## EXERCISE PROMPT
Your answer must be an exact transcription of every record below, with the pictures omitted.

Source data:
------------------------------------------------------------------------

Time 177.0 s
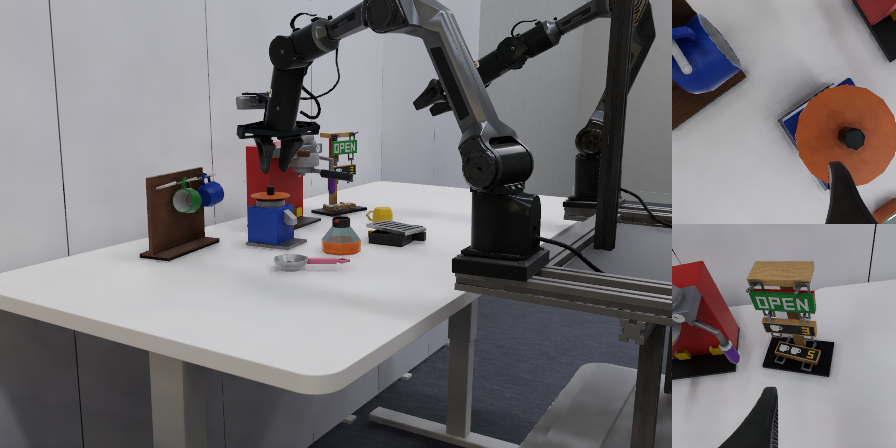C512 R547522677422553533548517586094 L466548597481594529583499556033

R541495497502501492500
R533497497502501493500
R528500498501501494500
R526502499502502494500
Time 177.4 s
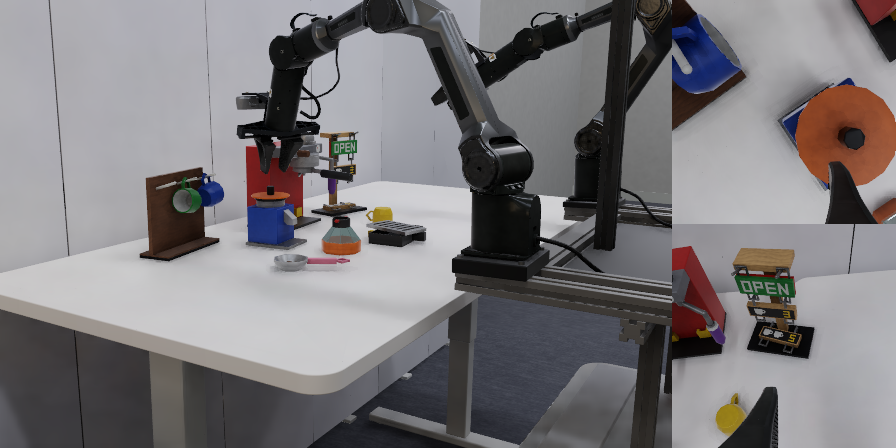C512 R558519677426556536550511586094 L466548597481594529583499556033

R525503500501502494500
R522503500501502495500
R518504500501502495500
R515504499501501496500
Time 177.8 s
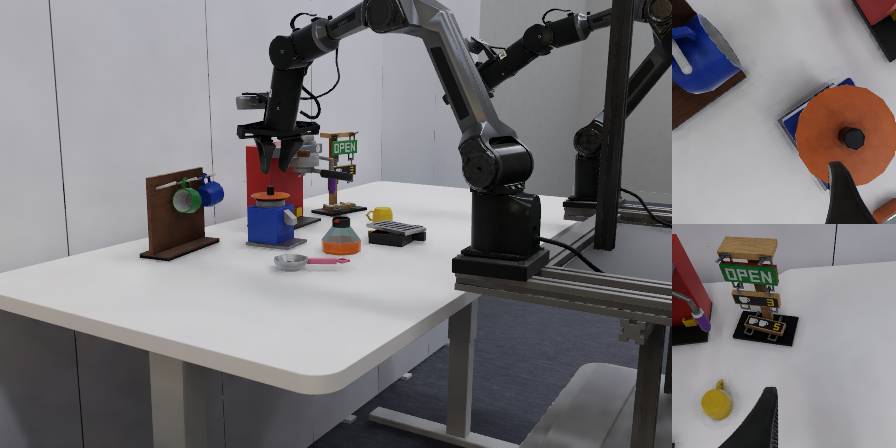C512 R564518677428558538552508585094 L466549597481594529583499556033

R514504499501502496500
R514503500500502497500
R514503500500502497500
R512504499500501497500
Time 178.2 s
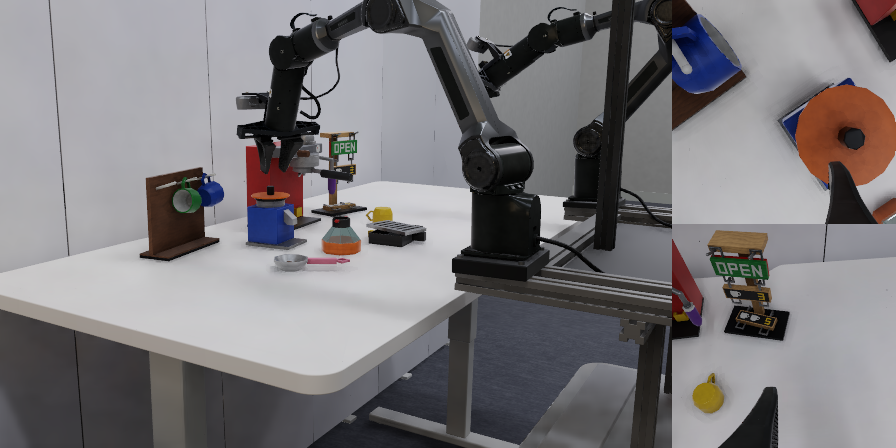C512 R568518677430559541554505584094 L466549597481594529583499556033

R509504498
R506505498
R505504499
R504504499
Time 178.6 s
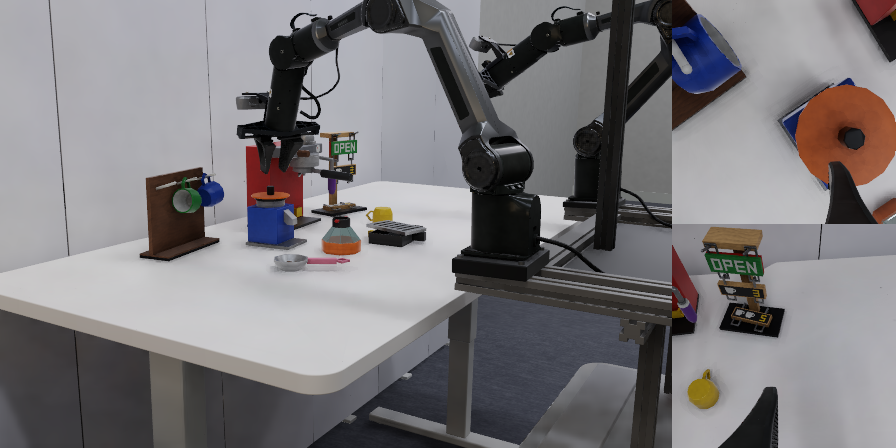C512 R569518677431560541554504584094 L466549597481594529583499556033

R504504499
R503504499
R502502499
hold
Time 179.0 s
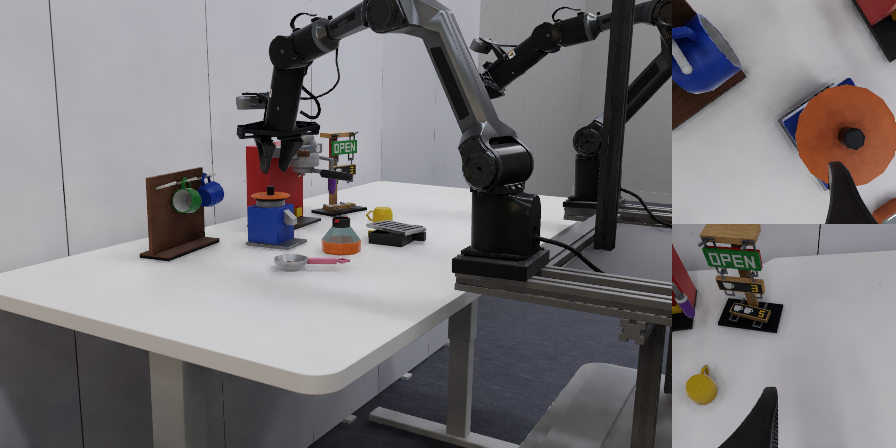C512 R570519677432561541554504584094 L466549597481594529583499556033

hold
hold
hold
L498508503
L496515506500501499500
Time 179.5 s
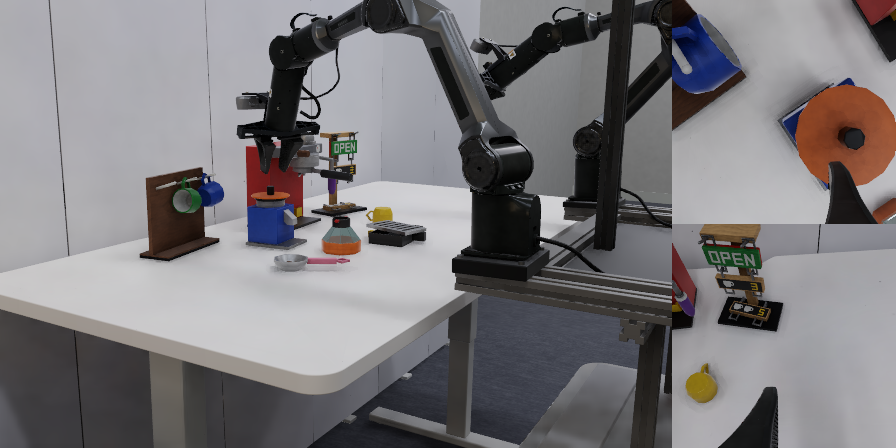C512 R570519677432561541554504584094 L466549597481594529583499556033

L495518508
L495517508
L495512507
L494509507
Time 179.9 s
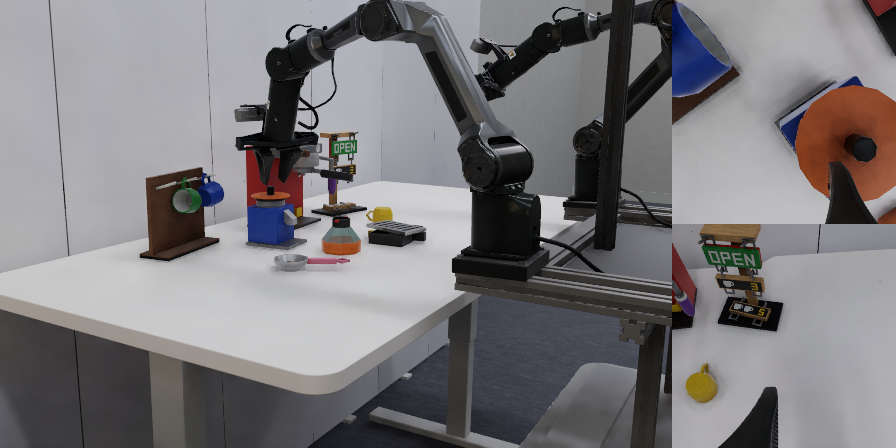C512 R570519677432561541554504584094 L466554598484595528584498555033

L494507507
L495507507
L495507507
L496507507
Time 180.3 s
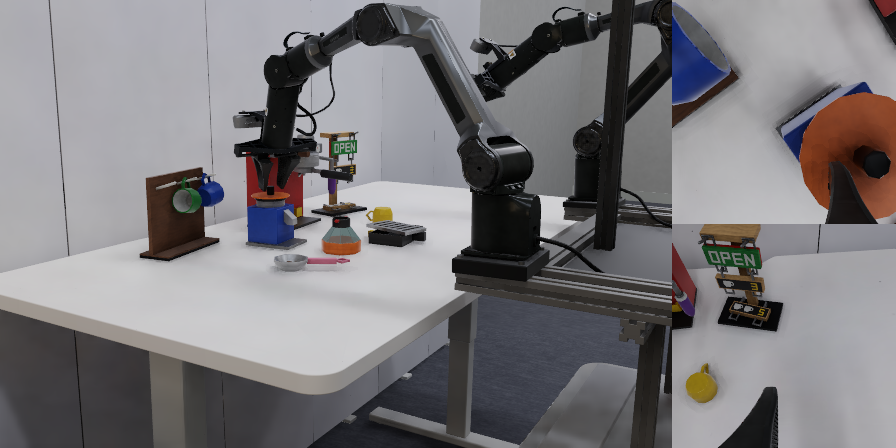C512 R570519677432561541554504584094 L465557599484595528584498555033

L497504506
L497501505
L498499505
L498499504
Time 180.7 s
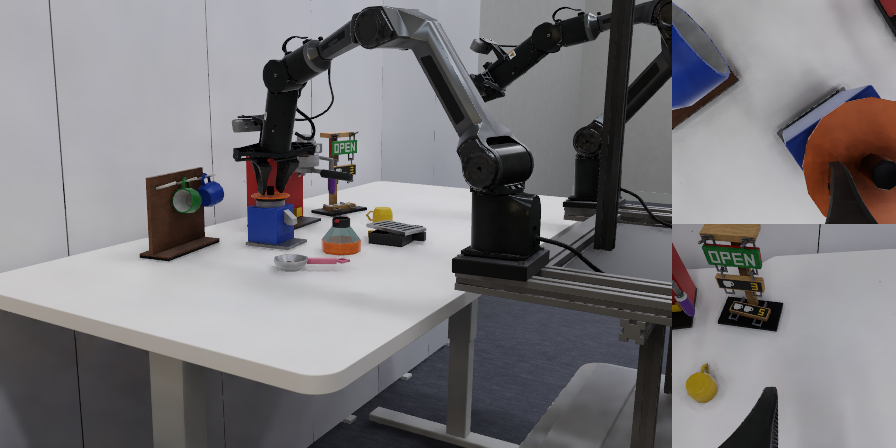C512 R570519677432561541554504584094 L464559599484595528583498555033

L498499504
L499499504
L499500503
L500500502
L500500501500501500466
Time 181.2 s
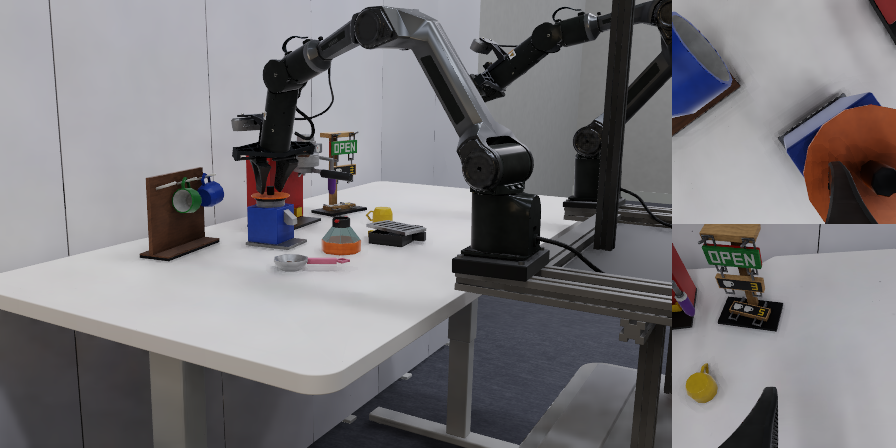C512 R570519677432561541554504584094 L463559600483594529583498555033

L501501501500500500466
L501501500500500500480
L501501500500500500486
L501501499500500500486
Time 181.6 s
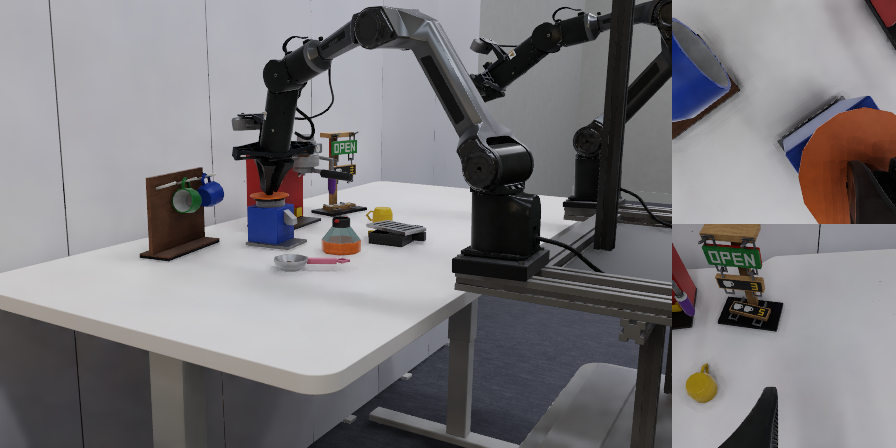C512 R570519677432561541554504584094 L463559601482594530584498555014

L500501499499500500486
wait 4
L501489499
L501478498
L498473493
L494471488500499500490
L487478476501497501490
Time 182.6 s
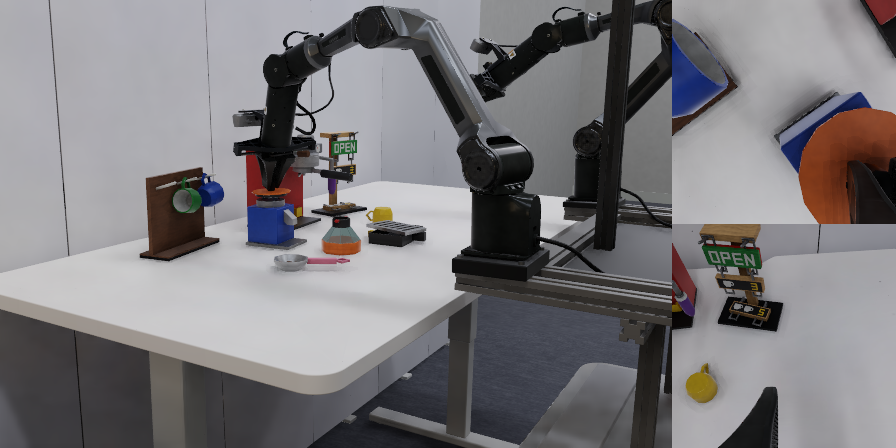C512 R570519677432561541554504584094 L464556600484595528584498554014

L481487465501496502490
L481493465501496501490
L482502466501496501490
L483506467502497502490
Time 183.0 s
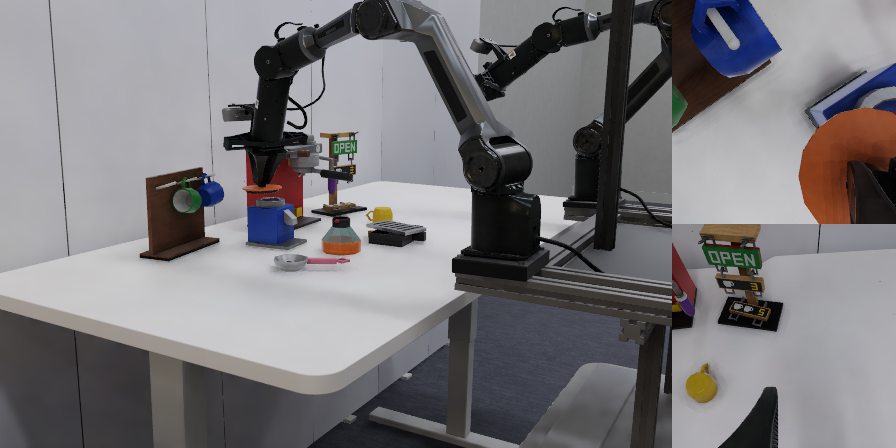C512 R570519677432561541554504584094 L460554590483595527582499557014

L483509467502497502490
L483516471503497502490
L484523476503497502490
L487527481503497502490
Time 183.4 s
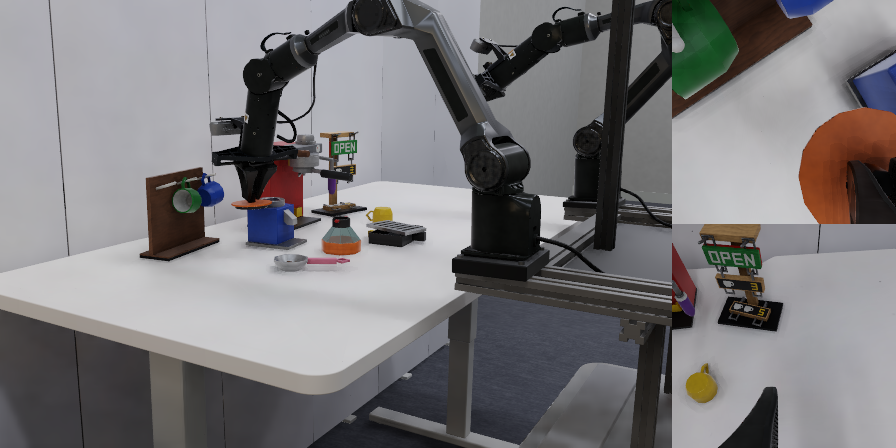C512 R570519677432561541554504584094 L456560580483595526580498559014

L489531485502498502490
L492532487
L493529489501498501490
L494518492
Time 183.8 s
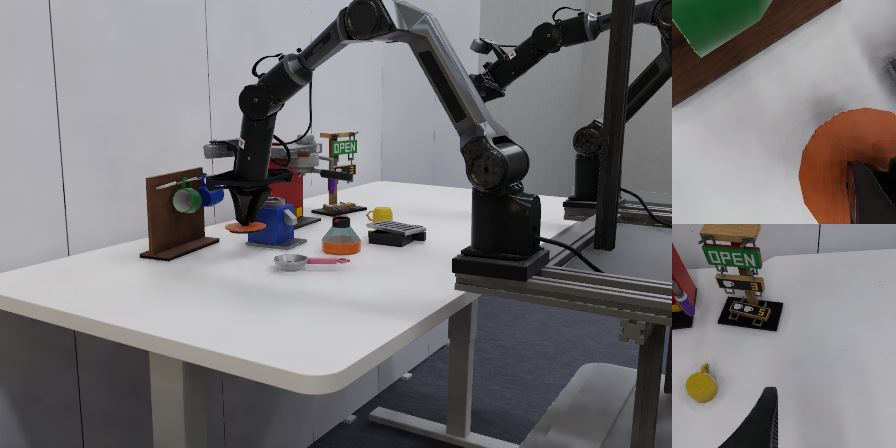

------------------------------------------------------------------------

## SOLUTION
Time 177.0 s
C512 R547522677422553533548517586094 L466548597481594529583499556033

R541495497502501492500
R533497497502501493500
R528500498501501494500
R526502499502502494500
Time 177.4 s
C512 R558519677426556536550511586094 L466548597481594529583499556033

R525503500501502494500
R522503500501502495500
R518504500501502495500
R515504499501501496500
Time 177.8 s
C512 R564518677428558538552508585094 L466549597481594529583499556033

R514504499501502496500
R514503500500502497500
R514503500500502497500
R512504499500501497500
Time 178.2 s
C512 R568518677430559541554505584094 L466549597481594529583499556033

R509504498
R506505498
R505504499
R504504499
Time 178.6 s
C512 R569518677431560541554504584094 L466549597481594529583499556033

R504504499
R503504499
R502502499
hold
Time 179.0 s
C512 R570519677432561541554504584094 L466549597481594529583499556033

hold
hold
hold
L498508503
L496515506500501499500
Time 179.5 s
C512 R570519677432561541554504584094 L466549597481594529583499556033

L495518508
L495517508
L495512507
L494509507
Time 179.9 s
C512 R570519677432561541554504584094 L466554598484595528584498555033

L494507507
L495507507
L495507507
L496507507
Time 180.3 s
C512 R570519677432561541554504584094 L465557599484595528584498555033

L497504506
L497501505
L498499505
L498499504
Time 180.7 s
C512 R570519677432561541554504584094 L464559599484595528583498555033

L498499504
L499499504
L499500503
L500500502
L500500501500501500466
Time 181.2 s
C512 R570519677432561541554504584094 L463559600483594529583498555033

L501501501500500500466
L501501500500500500480
L501501500500500500486
L501501499500500500486
Time 181.6 s
C512 R570519677432561541554504584094 L463559601482594530584498555014

L500501499499500500486
wait 4
L501489499
L501478498
L498473493
L494471488500499500490
L487478476501497501490
Time 182.6 s
C512 R570519677432561541554504584094 L464556600484595528584498554014

L481487465501496502490
L481493465501496501490
L482502466501496501490
L483506467502497502490
Time 183.0 s
C512 R570519677432561541554504584094 L460554590483595527582499557014

L483509467502497502490
L483516471503497502490
L484523476503497502490
L487527481503497502490
Time 183.4 s
C512 R570519677432561541554504584094 L456560580483595526580498559014

L489531485502498502490
L492532487
L493529489501498501490
L494518492
Time 183.8 s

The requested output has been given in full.